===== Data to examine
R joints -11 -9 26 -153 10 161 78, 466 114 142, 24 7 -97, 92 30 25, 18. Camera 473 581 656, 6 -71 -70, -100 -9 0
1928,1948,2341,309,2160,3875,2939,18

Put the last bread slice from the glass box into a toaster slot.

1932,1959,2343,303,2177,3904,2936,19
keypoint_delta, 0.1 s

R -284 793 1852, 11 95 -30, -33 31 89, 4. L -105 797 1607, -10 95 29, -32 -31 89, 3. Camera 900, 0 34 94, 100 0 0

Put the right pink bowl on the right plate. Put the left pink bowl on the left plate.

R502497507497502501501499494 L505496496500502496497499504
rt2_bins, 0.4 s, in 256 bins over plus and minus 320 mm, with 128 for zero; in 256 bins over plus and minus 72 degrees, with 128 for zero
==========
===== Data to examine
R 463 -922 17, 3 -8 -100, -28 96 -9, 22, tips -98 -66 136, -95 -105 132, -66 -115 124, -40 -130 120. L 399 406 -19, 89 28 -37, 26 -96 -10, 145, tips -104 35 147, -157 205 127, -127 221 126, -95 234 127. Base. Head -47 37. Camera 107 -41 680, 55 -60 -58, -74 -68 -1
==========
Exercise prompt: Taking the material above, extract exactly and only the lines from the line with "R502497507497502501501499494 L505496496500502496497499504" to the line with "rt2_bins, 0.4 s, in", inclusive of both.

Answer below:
R502497507497502501501499494 L505496496500502496497499504
rt2_bins, 0.4 s, in 256 bins over plus and minus 320 mm, with 128 for zero; in 256 bins over plus and minus 72 degrees, with 128 for zero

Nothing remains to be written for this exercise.